Like the woods. Nell suddenly remembered reading about the search for Chaney, Schwerner, and Goodman, the three civil rights workers killed in northern Mississippi. The searchers had fou
nd a number of other bodies in the woods: the black men—and women—whose lives were considered cheap and easy to throw away.
Nell suddenly shivered. That could tear this town apart. If that was what had happened to them, if they had died from that hatred.
Nell turned her attention to the more mundane and safe thoughts of where she would send Carrie. Somehow the local NAACP meeting didn’t sound like the best place. I’ll go, Nell decided. The paper didn’t need to mirror the narrow-mindedness of the town.
This decision would also mollify Carrie, as that left her covering the only real candidate, Hubert Pickings, the current mayor. Nell considered him a drab, humorless man with an IQ lower than his belt size. Although he had quite a pot belly, that still didn’t give him the intelligence to govern a real town. The best that could be said was nothing disastrous had happened in the last four years.
First on the schedule was the mayor giving a scouting troop an award for cleaning up part of the beach. It was at the Legion Hall and had the kind of buffet dinner he liked to linger at. Kids and no questions from the press was about the perfect event for him. Carrie could handle that. Nell hastily scribbling some question ideas that Carrie might be able to flirt her way into asking. She didn’t think Pickings would really answer them, but her hope was he would say something inane enough to put on the front page. His cronies would accuse her of being a biased liberal intent of furthering her agenda. If being liberal was telling the truth, then they were right.
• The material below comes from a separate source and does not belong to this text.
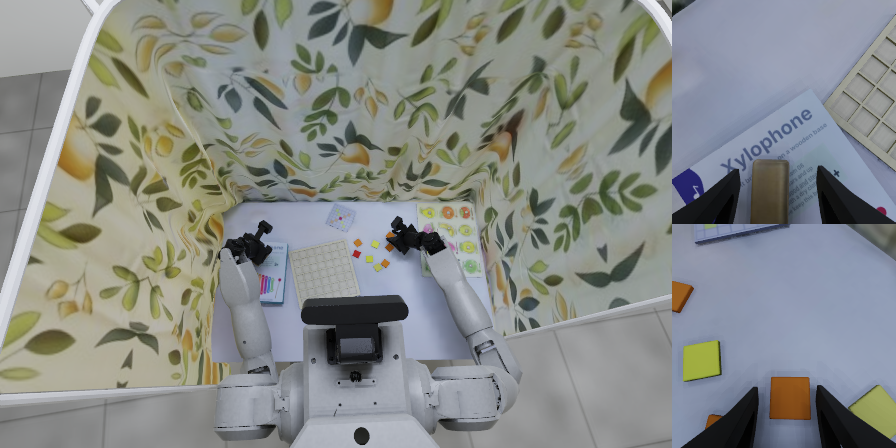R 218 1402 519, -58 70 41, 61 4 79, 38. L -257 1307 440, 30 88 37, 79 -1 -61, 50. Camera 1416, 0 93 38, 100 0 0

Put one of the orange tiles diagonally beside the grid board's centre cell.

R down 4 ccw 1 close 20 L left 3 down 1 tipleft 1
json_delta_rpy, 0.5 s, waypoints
Thom’s father had said that even-handedness was pissing off everyone.
She put checks next to some of the other events on his schedule—not even Carrie deserved to have to go to them all—that also seemed good ones to cover. She’d have to trust Carrie would follow through.
Nell heard the front door open, a heavy thump as if something had been tossed into the center of the room, then the door slamming shut. She sat for a moment but heard no footsteps.